The last notes of ‘Thine be the Glory’ faded away. The woman in orange had yet to make her appearance. Daniel began his address to the bereaved. Jonas crept over to the corner of the gallery from which, as a child, he had so often dropped bits of paper onto people’s heads. His eye went to the front pew, to his mother who seemed remarkably small all of a sudden, shrunken. Jonas had three decades of living behind him, but only now did he see it. He had got it all wrong. He had always regarded his mother as the more active of the two; she was the one who saw to the social side of things, who invited people over, organised parties, while his father was the quiet, reserved one, with few friends. Not for nothing had Jonas at a certain point in his life taken his mother’s maiden name, Wergeland. His mother was high days and
holidays
, his father was the bedrock and the humdrum. Jonas had the impression that his father would have liked to be alone, that he longed to lead a monastic life. He was, at any rate, an out-and-out individualist, a man who wanted to be his own symphony orchestra. Now and again it had even crossed Jonas’s mind that his father was, to some extent, a loser. Secretly, Jonas felt sorry for him. Which was also why he loved his father so much. But now. All these people. Over a thousand of them. This day showed that he might have been totally mistaken about his parents and their respective roles.

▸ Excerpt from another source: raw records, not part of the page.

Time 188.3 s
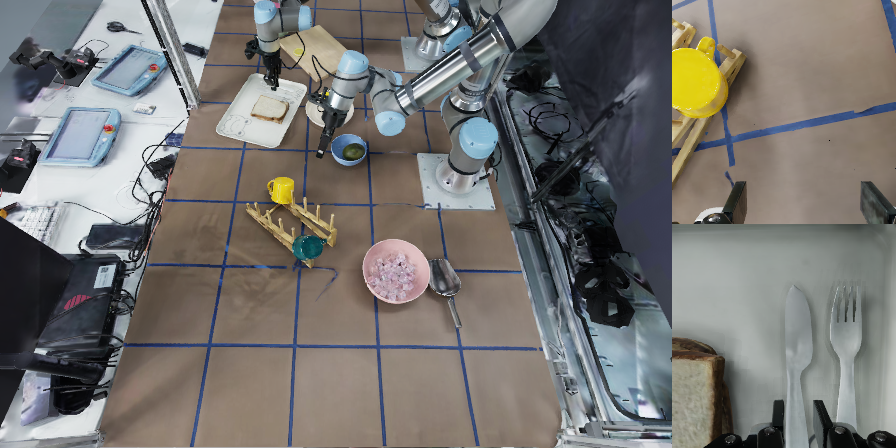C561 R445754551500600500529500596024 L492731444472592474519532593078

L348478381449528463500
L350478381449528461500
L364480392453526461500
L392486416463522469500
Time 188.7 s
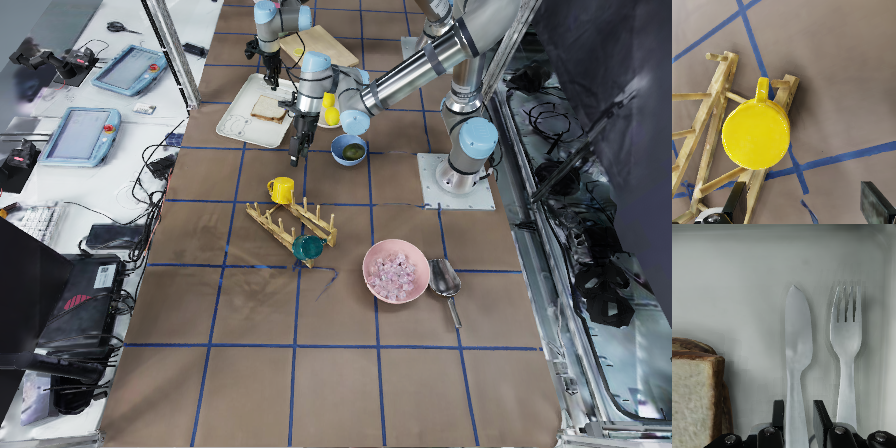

And then, as his thoughts drift off down their own path, his eye is drawn to something, a hub, something inescapable, which he does not at first see, then suddenly spies: Margrete. A large M on a black wall. He starts, amazed that her magnetic attraction should be so strong even when he is seeing her from behind. She is sitting right below the pulpit with Kristin, their
daughter
. Margrete was wearing one of her strings of pearls. ‘I think your father would like it,’ she had said when Jonas had wrinkled up his nose at the
gleaming
white necklace. At first he couldn’t think why he had started at the sight
of his wife. He looked at the nape of Margrete’s neck, noting how clearly it testified to this woman’s uncommonly upright carriage. But at the same time he noticed something else, so plainly that he would never be able to dismiss it. He saw how vulnerable it looked. More vulnerable when viewed from here than at close quarters. All at once he understood why he had been so startled: if he knew so little about his father, how much did he really know about Margrete? Later, it would seem to Jonas that things had been arranged thus for just this purpose: that he should be up in the organ loft and catch sight of Margrete’s long neck, adorned with pearls; as if he would never have discovered it, that tremendous vulnerability, had he not been observing her from so far away, and on such an occasion, with his father lying in his coffin, dead. Jonas was struck by a feeling – which he promptly fended off – that it all came down to her, even this funeral; that the centre lay here, at the nape of her neck, not up at the altar, not at his father’s coffin.